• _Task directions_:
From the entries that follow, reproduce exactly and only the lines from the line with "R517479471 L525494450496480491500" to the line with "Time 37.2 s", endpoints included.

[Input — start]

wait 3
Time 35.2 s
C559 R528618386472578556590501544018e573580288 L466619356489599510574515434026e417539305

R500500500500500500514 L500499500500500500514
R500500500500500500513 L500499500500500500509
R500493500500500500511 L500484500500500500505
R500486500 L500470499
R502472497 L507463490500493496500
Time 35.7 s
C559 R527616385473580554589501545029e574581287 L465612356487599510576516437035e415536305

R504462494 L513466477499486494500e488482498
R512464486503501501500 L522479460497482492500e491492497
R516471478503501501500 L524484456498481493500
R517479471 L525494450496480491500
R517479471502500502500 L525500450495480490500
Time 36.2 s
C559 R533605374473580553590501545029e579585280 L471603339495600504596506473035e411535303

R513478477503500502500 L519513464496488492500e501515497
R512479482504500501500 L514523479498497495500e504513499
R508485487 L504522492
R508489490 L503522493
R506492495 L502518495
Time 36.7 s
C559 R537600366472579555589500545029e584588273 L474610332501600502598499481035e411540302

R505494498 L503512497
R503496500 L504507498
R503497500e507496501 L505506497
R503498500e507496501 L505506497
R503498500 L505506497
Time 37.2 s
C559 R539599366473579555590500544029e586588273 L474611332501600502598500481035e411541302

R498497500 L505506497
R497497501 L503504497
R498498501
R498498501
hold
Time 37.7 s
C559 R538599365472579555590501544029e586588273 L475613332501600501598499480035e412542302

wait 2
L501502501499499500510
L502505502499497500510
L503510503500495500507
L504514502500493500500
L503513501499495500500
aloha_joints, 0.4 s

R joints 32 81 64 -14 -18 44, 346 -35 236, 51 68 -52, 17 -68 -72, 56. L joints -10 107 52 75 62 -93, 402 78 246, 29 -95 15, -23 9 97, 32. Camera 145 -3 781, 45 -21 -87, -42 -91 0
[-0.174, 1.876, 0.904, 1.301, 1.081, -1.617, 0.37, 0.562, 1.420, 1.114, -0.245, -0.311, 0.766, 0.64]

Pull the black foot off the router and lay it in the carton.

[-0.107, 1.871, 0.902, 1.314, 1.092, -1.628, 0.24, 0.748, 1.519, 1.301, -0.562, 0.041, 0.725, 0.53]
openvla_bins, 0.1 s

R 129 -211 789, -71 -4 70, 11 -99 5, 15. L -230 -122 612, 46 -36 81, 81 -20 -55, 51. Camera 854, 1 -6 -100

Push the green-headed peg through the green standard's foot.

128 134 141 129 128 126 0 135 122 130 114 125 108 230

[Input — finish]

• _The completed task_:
R517479471 L525494450496480491500
R517479471502500502500 L525500450495480490500
Time 36.2 s
C559 R533605374473580553590501545029e579585280 L471603339495600504596506473035e411535303

R513478477503500502500 L519513464496488492500e501515497
R512479482504500501500 L514523479498497495500e504513499
R508485487 L504522492
R508489490 L503522493
R506492495 L502518495
Time 36.7 s
C559 R537600366472579555589500545029e584588273 L474610332501600502598499481035e411540302

R505494498 L503512497
R503496500 L504507498
R503497500e507496501 L505506497
R503498500e507496501 L505506497
R503498500 L505506497
Time 37.2 s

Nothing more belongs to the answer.